Are colonies any good?

aimeeandbeatles

watermelon
Joined
Apr 5, 2007
Messages
20,112
I use colonies when there's a really good resource in a useless place (like surrounded in jungle or you know)

Are they any good? :)

P.S. I'm playing myself, so no over Civs will attack them. I'm a wimp when it comes to having to fight :lol:
 
Ah, thanks :D

I use them before building a city, specially if they're far away from the capital
 
Yes, that's what I do.. I send the worker building a road and when it's done I build one!
 
Personally, I never use them unless I'm in a hurry (I need that Iron NOW!) or if it's in the middle of a huge mountain range (and thus can't get a city near it). I usually just build a city. After all, you're going to need to build a city there anyways. Might as well build it then and there.
 
I never really use them as if you don't plant a city ther the Ai will and you lose the resource.
 
I build colonies only when the resource won't be within reach of a new or existing city reasonably soon.
 
I never really use them as if you don't plant a city ther the Ai will and you lose the resource.

That's why you place a scout or some other non defense unit on there under the defense, so if the AI comes and builds a city beside it, your non defense unit can stay.
 
Indeed...colonies are near useless. The enemy needs to only build a city in the general area and voila! Its theres, no questions, no provoking war.

I've stolen quite a gem in my recent game using this method. I planted a city as near to it I as I could get. Then I popped a temple to boost my culture range. When the range splashed the colony...it was all mine!
 
A little trick with colonies that not many know about...
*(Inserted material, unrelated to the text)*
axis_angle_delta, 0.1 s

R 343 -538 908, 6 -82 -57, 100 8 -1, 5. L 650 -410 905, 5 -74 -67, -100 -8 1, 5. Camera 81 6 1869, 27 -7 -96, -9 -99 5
A colony takes 1 worker 1 turn to build. In the same way that planting a city on a tile counts as roading it, so does planting a colony on a tile.
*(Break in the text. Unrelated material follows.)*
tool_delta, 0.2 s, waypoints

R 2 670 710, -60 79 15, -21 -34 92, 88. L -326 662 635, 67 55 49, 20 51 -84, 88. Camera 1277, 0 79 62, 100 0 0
Colonies are disbanded as soon as they come within a city's radius - and the road "underneath" the colony remains.

Right, so there's a source of gems/iron/coal/whatever on a mountain or hill that you want quickly. You have a settler to go grab it. Send a worker with the settler, as well.

Before settling the city, create a colony on the resource. Then settle the city next to it. Voila, it's instantly connected by road! You burn one worker but save up to 9 turns building the road.
 
Colonies can be good, but cities are almost always better. Eventually, someone's cultural borders are going to expand and take your colony in almost every situation.
 
That;s why I don't play with other civs ;)

I dont like fighting
 
^ So there are no civs that you verse :confused:?
Anyway, I never use colonies. Ever since the day the AI laid a city right next to it and took it over, I don't like them and don't build them.
 
I build them when I want a resource now, and I don't want to wait untill my cultural border expands.
 
A little trick with colonies that not many know about...
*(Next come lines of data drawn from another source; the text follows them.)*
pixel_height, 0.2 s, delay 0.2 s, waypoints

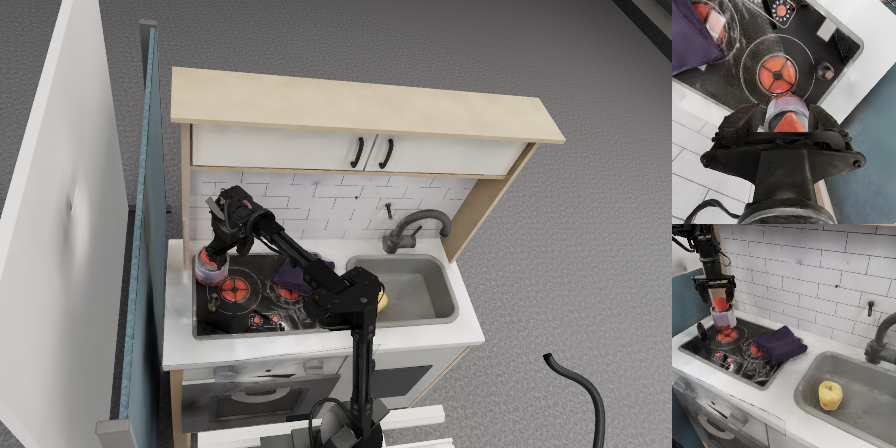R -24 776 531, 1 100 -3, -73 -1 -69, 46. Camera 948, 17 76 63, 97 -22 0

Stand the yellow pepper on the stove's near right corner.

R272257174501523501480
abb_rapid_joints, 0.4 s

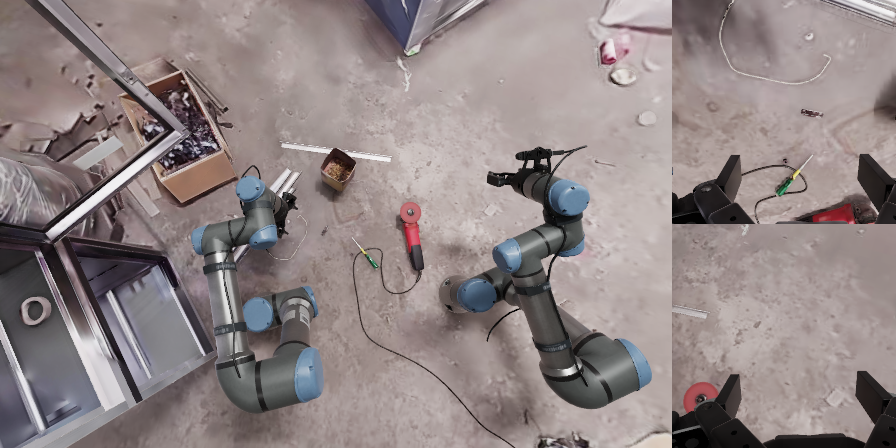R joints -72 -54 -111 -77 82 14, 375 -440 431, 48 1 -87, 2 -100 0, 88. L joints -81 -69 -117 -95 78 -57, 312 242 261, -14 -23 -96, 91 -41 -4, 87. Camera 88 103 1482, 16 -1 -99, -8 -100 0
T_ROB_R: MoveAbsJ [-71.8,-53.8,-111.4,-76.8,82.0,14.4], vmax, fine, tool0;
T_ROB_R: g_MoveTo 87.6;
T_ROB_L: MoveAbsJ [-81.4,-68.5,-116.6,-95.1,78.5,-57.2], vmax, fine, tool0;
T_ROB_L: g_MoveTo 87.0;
A colony takes 1 worker 1 turn to build. In the same way that planting a city on a tile counts as roading it, so does planting a colony on a tile.

Colonies are disbanded as soon as they come within a city's radius - and the road "underneath" the colony remains.

Right, so there's a source of gems/iron/coal/whatever on a mountain or hill that you want quickly. You have a settler to go grab it. Send a worker with the settler, as well.

Before settling the city, create a colony on the resource. Then settle the city next to it. Voila, it's instantly connected by road! You burn one worker but save up to 9 turns building the road.

This may come in handy. thanks for posting this.
 
Talking of colonies, I just used one in this situation ... apologies for the poor ASCII art!

GGG
GHM
MMM
MMI

G=grass (or plains or whatever...)
H=hill
M=mountain
I=Iron (on a mountain)

Surrounded by water.

Settling on the hill, waiting ages to build some culture (this was waaay outside my core and too early to have the spare cash to rush), was out. Besides this was PtW and would've screwed the RCP around my future FP site. So I used a colony instead :goodjob: Those mountains have been good to me, there was Saltpeter in them as well :D
 
As a corollary to the colonies discussion, also remember that once you start a build, you can finish it, even if you lose a necessary strategic resource. Example: let's say you have Chivalry and Iron, but no horses. You spy a pony near the AI's borders. Plant a colony and immediately switch a bunch of builds to knights. Even if the AI's culture borders expand and destroy the colony, you'll get to finish the knights that you started, which may be enough to go and take those horses back. I don't use colonies often, but I can't say that I never use them.